加代は平太ににじり寄ると、あからさまに自分の胸を揉んで見せた。

「ほうれ、平太。おねえの乳は、馬の精でこんなに汚れておるぞ」わざと優しい口調で、加代は囁いた。「平太に見られながら、毎日、こんなふうに汚されたい。いや、もう乳ではなく、おねえの股から馬の精がしたたるところを、平太に見せたい。な? 滅多に見られん見物じゃぞ、平太。人と馬が交合るところ、見たいじゃろう? おまえの好きなおねえが、おまえの目の前で、イワオに種付けされるのを見せてやるぞ。な? どうせ、おまえのものにはならん身体じゃ。いっそ、馬にくれてしまえ。一生、畜生と交合らねばならぬ身にしてしまえ」

尻を振り、乳房を地べたに押しつけて、加代は弟の膝元に土下座した。望みが叶うなら、屈辱ですら心地よかった。

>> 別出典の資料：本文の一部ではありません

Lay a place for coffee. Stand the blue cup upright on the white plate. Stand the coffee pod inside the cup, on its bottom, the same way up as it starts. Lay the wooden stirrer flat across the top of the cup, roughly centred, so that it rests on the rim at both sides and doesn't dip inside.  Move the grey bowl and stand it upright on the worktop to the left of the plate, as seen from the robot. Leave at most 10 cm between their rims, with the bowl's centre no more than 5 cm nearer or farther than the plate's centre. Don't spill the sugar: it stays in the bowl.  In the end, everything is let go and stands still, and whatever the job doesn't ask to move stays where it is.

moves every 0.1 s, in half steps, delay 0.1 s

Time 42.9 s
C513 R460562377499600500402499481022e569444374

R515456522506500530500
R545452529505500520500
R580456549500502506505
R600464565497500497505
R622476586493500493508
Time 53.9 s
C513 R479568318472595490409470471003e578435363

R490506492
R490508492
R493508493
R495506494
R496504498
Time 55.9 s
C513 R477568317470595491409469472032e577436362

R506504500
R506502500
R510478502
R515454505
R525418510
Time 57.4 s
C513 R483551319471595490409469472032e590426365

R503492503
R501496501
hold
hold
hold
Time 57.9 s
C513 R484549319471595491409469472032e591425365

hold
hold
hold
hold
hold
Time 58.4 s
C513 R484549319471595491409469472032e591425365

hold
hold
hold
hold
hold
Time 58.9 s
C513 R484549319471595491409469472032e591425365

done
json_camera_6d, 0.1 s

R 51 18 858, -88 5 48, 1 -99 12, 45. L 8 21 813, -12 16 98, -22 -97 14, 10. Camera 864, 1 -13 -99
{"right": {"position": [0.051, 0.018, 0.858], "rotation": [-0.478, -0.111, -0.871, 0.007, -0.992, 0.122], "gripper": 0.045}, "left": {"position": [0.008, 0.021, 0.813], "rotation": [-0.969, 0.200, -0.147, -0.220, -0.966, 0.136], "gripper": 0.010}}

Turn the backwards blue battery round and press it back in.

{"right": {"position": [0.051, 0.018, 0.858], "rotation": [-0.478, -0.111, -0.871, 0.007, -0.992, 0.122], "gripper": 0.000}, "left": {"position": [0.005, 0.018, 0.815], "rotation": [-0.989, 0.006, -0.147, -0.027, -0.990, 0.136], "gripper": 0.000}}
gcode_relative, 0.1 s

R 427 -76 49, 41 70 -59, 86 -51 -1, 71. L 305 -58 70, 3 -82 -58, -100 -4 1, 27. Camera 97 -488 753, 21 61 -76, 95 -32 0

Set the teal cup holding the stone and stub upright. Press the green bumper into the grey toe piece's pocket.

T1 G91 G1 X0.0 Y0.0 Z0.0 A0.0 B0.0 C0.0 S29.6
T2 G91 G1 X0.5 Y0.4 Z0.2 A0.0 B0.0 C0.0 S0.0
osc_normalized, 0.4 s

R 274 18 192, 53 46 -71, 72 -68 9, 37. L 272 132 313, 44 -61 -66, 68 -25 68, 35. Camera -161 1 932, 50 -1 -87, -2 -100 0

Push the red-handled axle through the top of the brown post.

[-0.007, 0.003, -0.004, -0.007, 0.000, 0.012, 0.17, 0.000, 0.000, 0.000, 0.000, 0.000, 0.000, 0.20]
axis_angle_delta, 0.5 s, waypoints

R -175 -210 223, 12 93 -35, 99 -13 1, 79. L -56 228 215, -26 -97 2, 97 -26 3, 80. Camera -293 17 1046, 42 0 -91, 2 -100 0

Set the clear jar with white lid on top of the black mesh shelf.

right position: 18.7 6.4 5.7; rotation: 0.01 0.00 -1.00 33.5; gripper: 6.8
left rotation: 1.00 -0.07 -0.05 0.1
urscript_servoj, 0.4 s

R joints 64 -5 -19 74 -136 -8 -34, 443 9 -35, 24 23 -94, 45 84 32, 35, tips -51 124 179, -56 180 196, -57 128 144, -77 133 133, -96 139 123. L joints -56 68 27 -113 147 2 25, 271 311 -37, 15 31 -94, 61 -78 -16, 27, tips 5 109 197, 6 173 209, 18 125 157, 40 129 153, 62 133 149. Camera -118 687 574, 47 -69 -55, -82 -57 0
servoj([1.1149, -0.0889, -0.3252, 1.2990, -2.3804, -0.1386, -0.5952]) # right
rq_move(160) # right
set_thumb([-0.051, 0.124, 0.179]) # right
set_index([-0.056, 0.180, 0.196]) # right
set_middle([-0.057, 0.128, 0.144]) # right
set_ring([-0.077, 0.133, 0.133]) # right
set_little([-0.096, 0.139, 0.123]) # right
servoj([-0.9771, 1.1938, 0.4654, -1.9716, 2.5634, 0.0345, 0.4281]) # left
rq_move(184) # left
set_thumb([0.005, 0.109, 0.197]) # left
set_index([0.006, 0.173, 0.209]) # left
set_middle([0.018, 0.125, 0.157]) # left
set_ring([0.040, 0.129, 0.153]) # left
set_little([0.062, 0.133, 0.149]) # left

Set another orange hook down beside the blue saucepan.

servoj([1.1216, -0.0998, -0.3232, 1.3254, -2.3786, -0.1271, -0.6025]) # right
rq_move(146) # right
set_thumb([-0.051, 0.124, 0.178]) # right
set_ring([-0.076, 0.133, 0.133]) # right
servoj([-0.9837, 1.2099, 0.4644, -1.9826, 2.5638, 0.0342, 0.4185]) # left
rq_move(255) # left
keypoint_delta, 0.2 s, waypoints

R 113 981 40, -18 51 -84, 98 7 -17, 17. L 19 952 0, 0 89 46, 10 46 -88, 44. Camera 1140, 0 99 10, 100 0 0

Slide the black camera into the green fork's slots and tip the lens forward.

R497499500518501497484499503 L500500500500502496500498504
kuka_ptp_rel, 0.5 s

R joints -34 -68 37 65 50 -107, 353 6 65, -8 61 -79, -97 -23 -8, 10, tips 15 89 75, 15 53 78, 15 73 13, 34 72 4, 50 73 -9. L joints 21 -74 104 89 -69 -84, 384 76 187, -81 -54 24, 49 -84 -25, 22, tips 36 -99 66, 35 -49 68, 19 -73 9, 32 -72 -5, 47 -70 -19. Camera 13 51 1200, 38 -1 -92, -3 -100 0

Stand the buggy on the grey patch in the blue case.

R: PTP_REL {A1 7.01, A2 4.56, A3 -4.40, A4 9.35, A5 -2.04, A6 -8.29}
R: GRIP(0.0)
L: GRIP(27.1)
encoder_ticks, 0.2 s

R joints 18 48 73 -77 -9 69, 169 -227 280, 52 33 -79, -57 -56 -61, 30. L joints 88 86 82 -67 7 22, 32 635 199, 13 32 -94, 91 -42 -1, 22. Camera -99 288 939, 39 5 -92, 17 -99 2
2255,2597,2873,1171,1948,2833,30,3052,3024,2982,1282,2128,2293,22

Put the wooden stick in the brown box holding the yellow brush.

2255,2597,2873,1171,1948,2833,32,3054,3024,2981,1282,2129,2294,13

「平太、お願いじゃ、お願いじゃ。わしは平太に飼われる家畜になりたいのじゃ。わしの身体で、イワオの種付けを平太にやらせてあげたいのじゃ。おねえの一生に一度のお願いじゃ。いや、おねえの一生は、平太の好きにしていいから……平太、おまえのおねえを、種付け用の牝馬として買い上げておくれ。おねえを、畜生にしておくれ」

「おねえは、俺を畜生と縁つづきにするつもりか?」

「する」加代はなりふり構わず言った。「イワオと交合れるのなら、おねえはなんでもする。どうか畜生の弟になっておくれ、平太。おねえのために、畜生と縁を持っておくれ。そのかわり……そのかわり、平太の手で種付けしてもらうから。平太の手で、おねえの尻を押し開いておくれ。平太の手で、馬の磨羅を押し込んでおくれ。おねえを牝馬に出来るのは、平太だけじゃ。だから、おねえの身体をイワオのまらで、好きなだけ嬲っておくれ。イワオのために、おねえを滅茶苦茶にしておくれ。おねえは、そうなりたい!!」

「淫売!!」

「もっと、淫売になりたい」

「畜生!!」

「いっそ、畜生の嫁になりたい」

「縁は、切らんぞ」平太は言った。「身内のままで、馬の嫁にしてやる。身内のままで、馬と交合らせてやる。たった一人の身内の前で、馬と交合ってみるか、おねえ? こんな恥さらしなおねえが、俺の前でイワオと夫婦になるところを見せてもらうぞ!! 毎日々々、俺の前で、イワオと種付けさせてやるぞ、おねえ!!」

「あぁ……平太、おねえは嬉しい」

「イワオのはまるで腕のように太いぞ、おねえ」欲望を込めた意地悪い口調で、平太は加代を焚きつけた。「イワオの、丸太のような『男ぶり』が、な。おねえの股の間に、ずぶりと突き込まれるそのさまを、見せてもらうぞ」

声にならない吐息を漏らした姉の顔は、火照る歓喜に陶然と輝いていた。